Tips I give folks who ask me
- Gather non-juror proof. Bailiff notes, court reporter notes, emails, security logs.
- Watch during trial. If you see a juror nod off, say it right then. Make a record.
- Keep “outside” clean. Ask the judge for clear orders on phones, news, and social media.
- In jury selection, ask plain questions about bias and health. Then follow up, kindly.
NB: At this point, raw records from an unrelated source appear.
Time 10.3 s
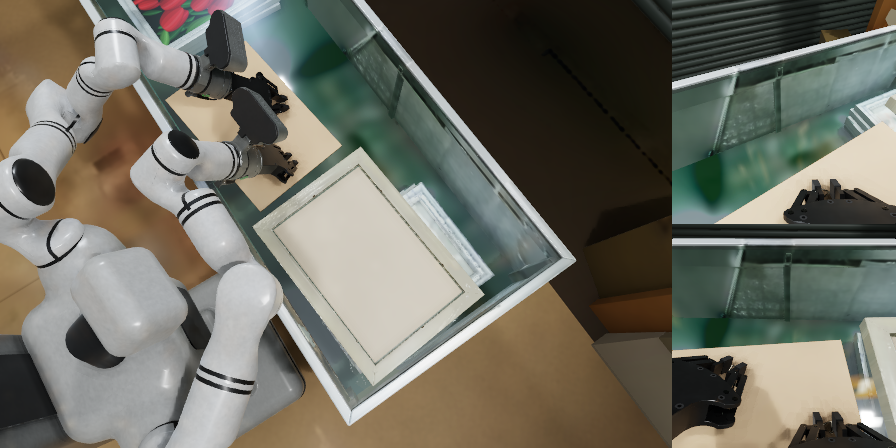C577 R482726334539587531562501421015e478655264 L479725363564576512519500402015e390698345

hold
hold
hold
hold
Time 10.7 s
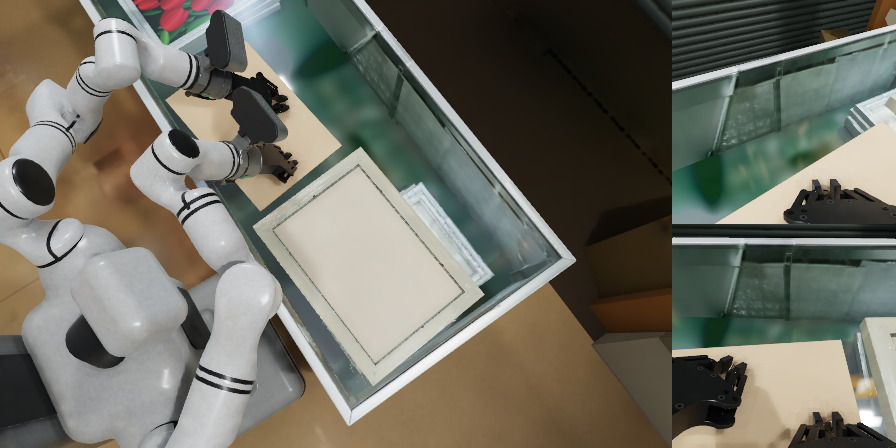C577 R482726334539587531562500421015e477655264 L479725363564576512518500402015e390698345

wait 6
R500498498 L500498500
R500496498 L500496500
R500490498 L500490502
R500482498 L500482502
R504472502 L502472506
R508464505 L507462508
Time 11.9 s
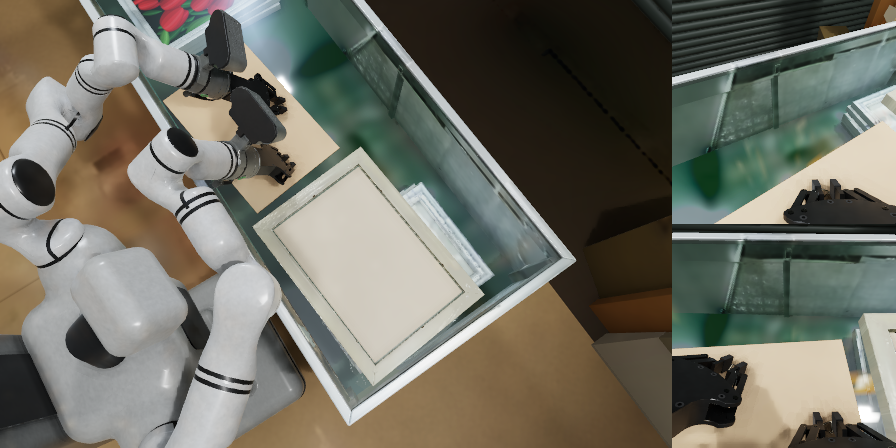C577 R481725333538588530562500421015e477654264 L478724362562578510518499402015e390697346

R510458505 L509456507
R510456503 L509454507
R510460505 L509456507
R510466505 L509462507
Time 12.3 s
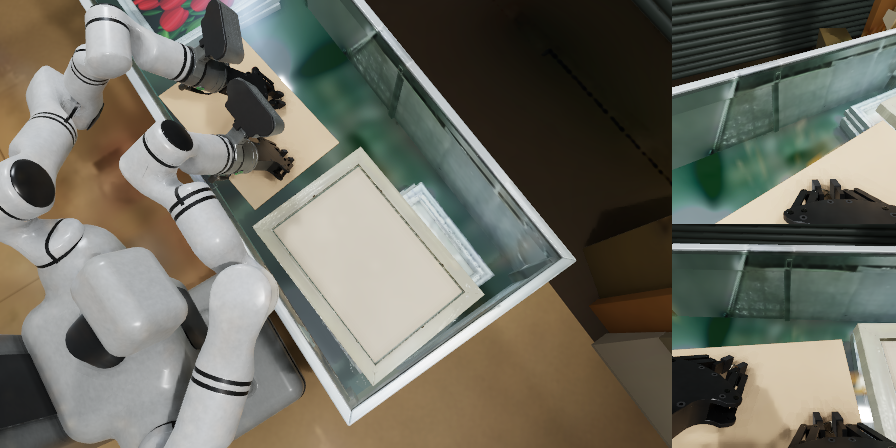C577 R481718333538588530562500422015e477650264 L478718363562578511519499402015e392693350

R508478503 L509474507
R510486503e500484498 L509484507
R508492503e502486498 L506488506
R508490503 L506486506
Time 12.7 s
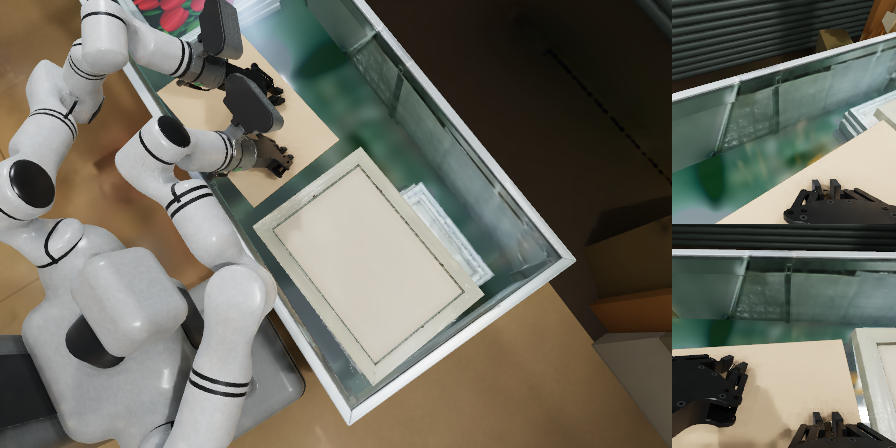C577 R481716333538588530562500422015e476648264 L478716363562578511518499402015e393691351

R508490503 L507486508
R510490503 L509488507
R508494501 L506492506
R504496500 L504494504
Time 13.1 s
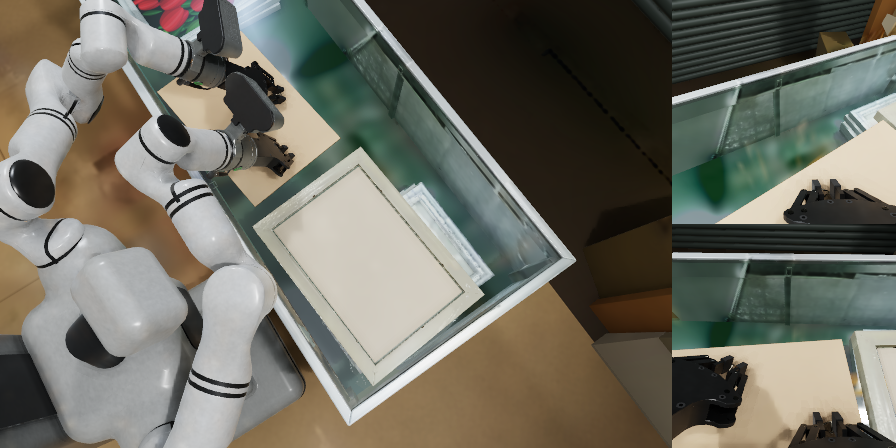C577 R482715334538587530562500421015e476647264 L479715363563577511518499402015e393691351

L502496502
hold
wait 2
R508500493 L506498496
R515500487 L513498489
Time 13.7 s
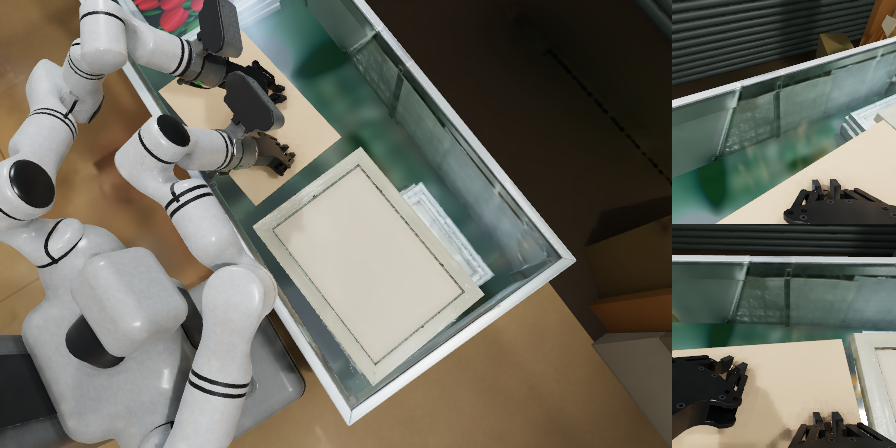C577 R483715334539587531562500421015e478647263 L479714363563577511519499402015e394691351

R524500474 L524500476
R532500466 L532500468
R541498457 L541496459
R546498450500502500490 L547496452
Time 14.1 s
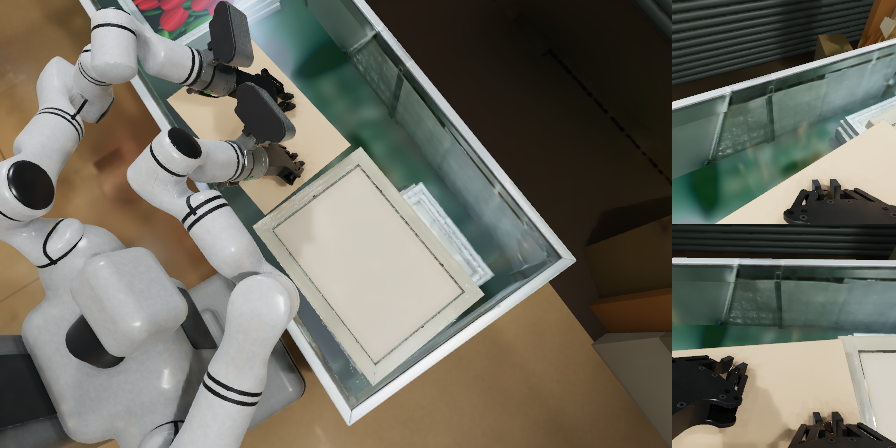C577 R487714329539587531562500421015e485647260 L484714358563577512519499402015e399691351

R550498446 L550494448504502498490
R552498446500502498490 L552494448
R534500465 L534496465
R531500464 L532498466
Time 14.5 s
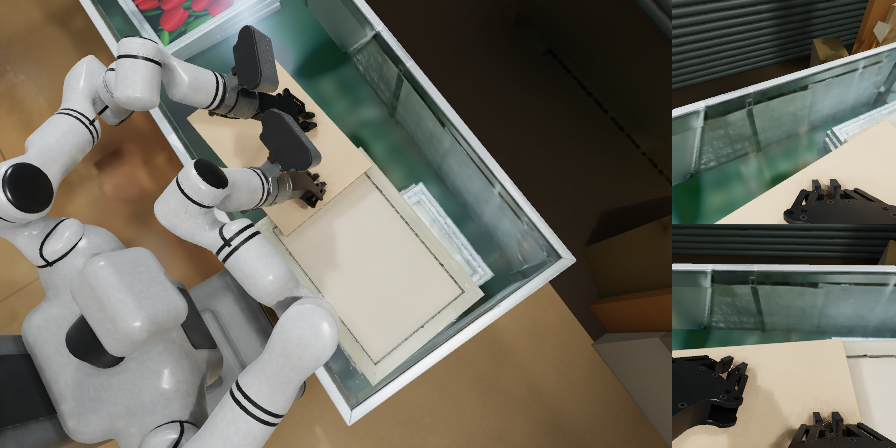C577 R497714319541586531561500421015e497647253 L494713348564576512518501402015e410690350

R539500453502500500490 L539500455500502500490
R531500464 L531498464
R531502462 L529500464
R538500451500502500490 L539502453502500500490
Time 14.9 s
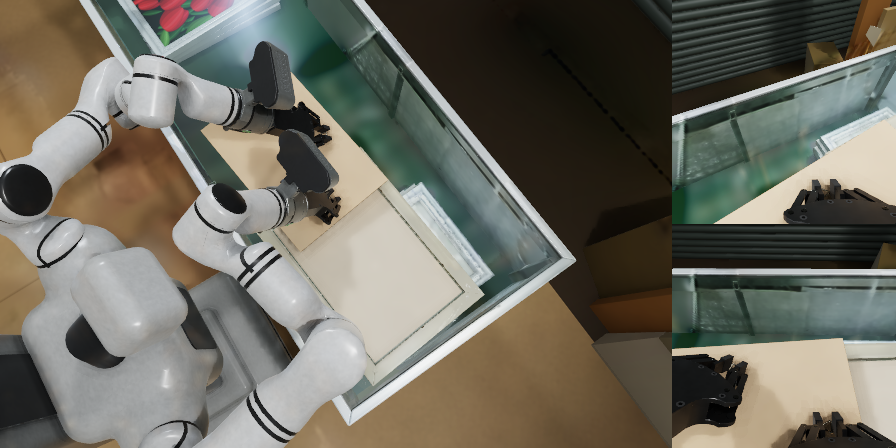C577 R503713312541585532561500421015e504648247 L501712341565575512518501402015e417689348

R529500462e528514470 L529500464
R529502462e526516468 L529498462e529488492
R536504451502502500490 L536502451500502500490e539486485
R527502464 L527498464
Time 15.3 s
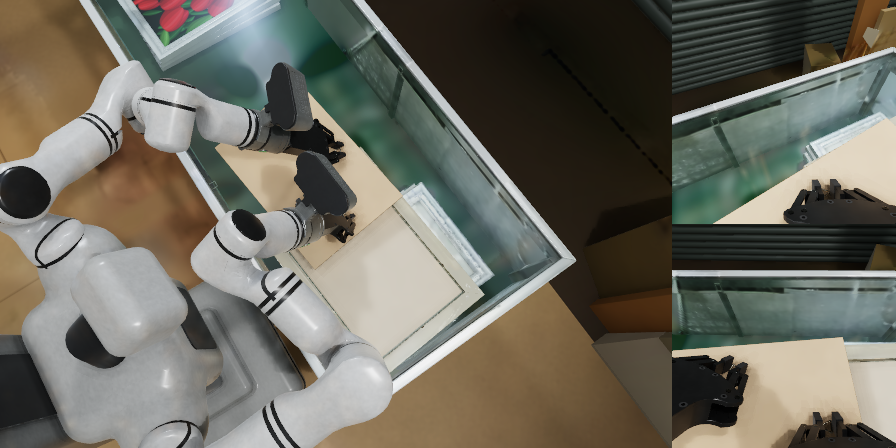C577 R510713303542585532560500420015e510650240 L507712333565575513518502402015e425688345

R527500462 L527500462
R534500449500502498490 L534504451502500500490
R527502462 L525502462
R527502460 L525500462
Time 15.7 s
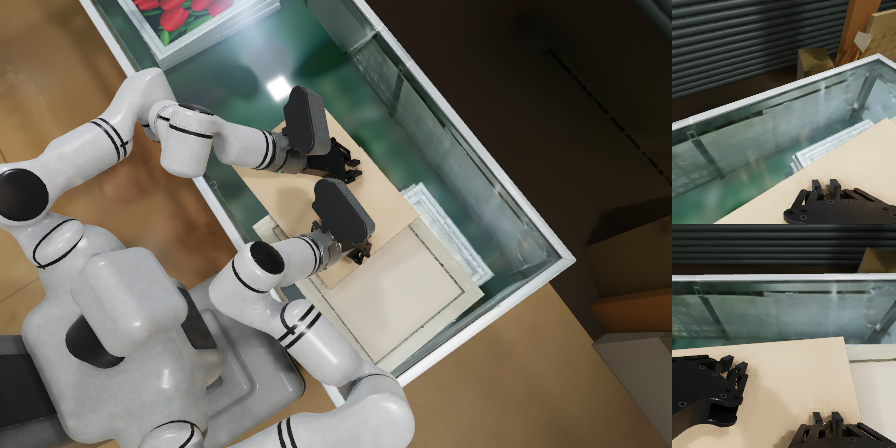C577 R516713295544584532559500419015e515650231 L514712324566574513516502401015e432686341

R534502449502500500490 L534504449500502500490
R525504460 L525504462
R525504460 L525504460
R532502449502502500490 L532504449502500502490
- If bias shows after the verdict and it’s racial, read Peña-Rodriguez. It’s narrow but real.
Who this case helps
- Trial lawyers who need a bright line fast.
- Judges who want quiet, final verdicts.
- Students and reporters trying to sort rumor from proof.
My verdict
- Clarity: 5/5
- Fairness feel: 3/5
- Real-world fit: 3.5/5
Call it a strong rule with a human ache. Tanner builds a sturdy fence. It keeps out chaos, but sometimes it keeps out truth, too. Do I think the line should shift a little more for serious stuff like sleeping or heavy use? Maybe. But until the Court moves it, the map is the map.
Would I “use” Tanner again? Yep. It’s a go-to. I just keep a second tool in my pocket: eyes open during trial, and proof from someone who isn’t on the jury.
Because once the door closes on that room, Tanner says it mostly stays closed.
If you're intrigued by the tension between courtroom ideals and the messy human realities that shape them, you might appreciate the deeper stories collected in Neck Deep: Dissecting the American Legal System.